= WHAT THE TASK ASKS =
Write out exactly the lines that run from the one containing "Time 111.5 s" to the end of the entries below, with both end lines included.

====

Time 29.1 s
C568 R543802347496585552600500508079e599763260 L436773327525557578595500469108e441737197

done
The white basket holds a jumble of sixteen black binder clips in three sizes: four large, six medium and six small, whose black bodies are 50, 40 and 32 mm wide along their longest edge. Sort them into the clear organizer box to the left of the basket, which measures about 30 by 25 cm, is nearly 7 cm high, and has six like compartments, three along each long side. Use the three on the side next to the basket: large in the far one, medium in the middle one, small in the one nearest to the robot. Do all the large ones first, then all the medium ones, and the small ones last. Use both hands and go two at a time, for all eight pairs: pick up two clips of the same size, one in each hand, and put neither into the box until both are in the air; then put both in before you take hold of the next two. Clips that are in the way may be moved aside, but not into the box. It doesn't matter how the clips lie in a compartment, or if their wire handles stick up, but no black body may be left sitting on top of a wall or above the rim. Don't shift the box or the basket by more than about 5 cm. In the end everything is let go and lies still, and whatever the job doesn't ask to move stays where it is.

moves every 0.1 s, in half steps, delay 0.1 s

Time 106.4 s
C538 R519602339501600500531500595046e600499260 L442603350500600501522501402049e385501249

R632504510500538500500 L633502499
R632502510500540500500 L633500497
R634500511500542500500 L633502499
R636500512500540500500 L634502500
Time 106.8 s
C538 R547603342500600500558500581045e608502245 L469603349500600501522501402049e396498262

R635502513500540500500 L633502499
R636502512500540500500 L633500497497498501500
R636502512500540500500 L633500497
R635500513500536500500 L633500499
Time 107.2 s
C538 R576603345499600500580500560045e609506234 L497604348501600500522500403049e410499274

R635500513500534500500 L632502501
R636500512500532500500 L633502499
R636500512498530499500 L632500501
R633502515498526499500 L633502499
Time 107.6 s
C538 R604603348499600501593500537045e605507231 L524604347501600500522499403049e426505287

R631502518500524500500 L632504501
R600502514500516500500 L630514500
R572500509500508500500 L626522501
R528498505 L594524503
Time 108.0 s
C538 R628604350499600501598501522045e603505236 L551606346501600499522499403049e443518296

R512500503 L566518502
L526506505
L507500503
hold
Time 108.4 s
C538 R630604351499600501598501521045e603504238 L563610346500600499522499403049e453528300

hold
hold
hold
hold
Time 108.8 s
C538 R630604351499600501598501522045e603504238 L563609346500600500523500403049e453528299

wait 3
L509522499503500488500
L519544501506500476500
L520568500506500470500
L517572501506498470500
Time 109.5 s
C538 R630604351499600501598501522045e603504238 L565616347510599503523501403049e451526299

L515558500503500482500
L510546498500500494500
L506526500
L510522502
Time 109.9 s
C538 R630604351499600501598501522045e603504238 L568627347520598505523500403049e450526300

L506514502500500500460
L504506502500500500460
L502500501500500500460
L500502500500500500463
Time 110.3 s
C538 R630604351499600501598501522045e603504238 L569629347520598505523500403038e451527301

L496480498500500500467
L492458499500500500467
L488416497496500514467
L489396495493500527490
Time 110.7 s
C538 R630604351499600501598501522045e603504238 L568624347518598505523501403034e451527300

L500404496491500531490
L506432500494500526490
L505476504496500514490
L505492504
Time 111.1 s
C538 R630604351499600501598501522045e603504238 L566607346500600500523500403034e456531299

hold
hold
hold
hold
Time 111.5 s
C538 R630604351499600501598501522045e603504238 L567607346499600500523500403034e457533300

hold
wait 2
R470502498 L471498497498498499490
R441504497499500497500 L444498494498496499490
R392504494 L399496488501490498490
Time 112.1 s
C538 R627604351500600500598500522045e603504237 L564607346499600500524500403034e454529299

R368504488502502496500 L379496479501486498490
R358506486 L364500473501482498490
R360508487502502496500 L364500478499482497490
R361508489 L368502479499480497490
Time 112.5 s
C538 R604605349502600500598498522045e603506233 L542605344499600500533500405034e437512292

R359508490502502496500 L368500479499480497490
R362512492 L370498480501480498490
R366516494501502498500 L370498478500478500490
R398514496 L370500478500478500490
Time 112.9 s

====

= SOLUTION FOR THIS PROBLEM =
Time 111.5 s
C538 R630604351499600501598501522045e603504238 L567607346499600500523500403034e457533300

hold
wait 2
R470502498 L471498497498498499490
R441504497499500497500 L444498494498496499490
R392504494 L399496488501490498490
Time 112.1 s
C538 R627604351500600500598500522045e603504237 L564607346499600500524500403034e454529299

R368504488502502496500 L379496479501486498490
R358506486 L364500473501482498490
R360508487502502496500 L364500478499482497490
R361508489 L368502479499480497490
Time 112.5 s
C538 R604605349502600500598498522045e603506233 L542605344499600500533500405034e437512292

R359508490502502496500 L368500479499480497490
R362512492 L370498480501480498490
R366516494501502498500 L370498478500478500490
R398514496 L370500478500478500490
Time 112.9 s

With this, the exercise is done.